You can set the data-feather
property in html.I
by unpacking a dictionary as keyword arguments
html.I(className="align-middle", **{"data-feather": "shopping-bag"})
The challenging thing though is that you need to call feather.replace()
to insert the SVGs, and because the app content is populated by React, the <i>
doesn’t exist in the layout at the time the scripts are loaded.
One way to work around this is to use a clientside callback that is triggered by something like the id
of a component in your layout, and then call feather.replace()

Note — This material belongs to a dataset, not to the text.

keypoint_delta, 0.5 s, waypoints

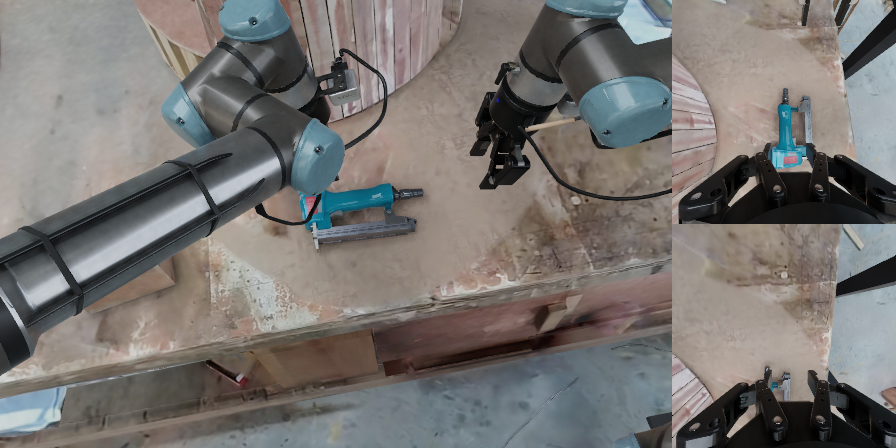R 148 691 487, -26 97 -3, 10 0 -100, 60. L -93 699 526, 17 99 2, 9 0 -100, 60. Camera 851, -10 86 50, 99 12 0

inside it. When your Dash app starts up, the initial call of the clientside callback will happen after your layout is populated and replace the icons correctly. Here’s an example of that
import dash
import dash_html_components as html
from dash.dependencies import Input, Output
app = dash.Dash(external_scripts=["https://unpkg.com/feather-icons"])
app.layout = html.Div(
html.I(id="icon", **{"data-feather": "shopping-bag"}),
id="content",
)
app.clientside_callback(
"""
function(id) {
feather.replace();
return window.dash_clientside.no_update
}
""",
Output("content", "className"),
Input("content", "id"),
)
if __name__ == "__main__":
app.run_server(debug=True)
This simple example works, but I think it will probably start to break down if you have an app where icons aren’t in the initial layout (e.g. if you’re making a multi-page app).
The best solution (though also a nontrivial amount of work) might be to use the dash-component-boilerplate to wrap react-feather and make the icons available as Dash components.